There are things we can control and
there are the things we can’t.
Then there are the few in between that we have a slight grasp on,
enough to sway judgement but not enough to completely turn.
These are the worst.
For we have say in how we act upon them, and how we react upon others,
but we have no control on them themselves.
What torture. Not so much for our own…but the others.
What torture it is to not have the ones we love love us back.
What torture it is to watch a loved one suffer.
What torture…to not physically be able to grab happiness out of our own gut
and shove into another and make them swallow it down until their misery
is shitted out and replace by warming sunshine that makes them realize
reason to carry on.
What torture it is to not be able to make someone feel how appreciated they are,
to make them feel accepted,
to make them feel loved.
Love itself is torture. Happiness it’s’ hype-man.

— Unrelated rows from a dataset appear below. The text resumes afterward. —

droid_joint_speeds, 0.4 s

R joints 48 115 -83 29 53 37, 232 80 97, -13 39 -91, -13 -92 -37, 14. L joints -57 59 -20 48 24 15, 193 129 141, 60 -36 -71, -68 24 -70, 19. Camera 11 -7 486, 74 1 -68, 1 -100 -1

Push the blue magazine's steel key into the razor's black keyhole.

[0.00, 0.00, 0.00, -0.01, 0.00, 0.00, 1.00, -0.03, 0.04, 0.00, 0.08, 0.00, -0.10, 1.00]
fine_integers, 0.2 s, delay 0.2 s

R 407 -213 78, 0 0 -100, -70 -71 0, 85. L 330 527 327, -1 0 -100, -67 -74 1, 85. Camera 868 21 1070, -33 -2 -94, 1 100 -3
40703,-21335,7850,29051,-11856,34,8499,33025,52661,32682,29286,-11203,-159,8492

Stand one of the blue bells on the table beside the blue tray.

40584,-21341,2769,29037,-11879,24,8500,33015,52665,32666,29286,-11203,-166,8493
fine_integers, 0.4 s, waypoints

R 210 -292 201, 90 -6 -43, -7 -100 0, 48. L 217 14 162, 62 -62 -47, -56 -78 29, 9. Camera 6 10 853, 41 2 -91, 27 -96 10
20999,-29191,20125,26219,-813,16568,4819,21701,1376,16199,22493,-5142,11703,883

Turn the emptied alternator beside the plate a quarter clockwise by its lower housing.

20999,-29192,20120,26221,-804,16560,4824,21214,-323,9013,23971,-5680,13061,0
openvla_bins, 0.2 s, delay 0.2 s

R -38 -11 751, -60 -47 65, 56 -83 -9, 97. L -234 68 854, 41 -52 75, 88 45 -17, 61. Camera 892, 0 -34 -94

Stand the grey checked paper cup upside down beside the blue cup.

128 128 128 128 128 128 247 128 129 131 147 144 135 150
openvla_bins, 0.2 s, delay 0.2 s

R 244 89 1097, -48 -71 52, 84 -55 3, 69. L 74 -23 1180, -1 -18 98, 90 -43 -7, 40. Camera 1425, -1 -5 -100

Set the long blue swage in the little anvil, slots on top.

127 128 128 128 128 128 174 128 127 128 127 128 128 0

Someone once told me that love and happiness are states in which one cannot stay in.
These are not constants. These are not guarantees. That life is supposed to be a constant of contentment, and the rest comes and varies. We have our lows. The hate. The Sorrow. The misery. We have our ups. The love. The happiness. The excitement. But these are not things that can stay. The good nor the bad.
I think how sad in itself that is. That we cannot strive for a higher state of being to clutch onto at the end of our days. That “contentment” is all we have to work for.
I’m not sure where I stand on all of this.
I do know that most days, it’s hard enough to just exist.
I wonder if existing is the contentment he was referring to.
If so…well…what torture it is to feel.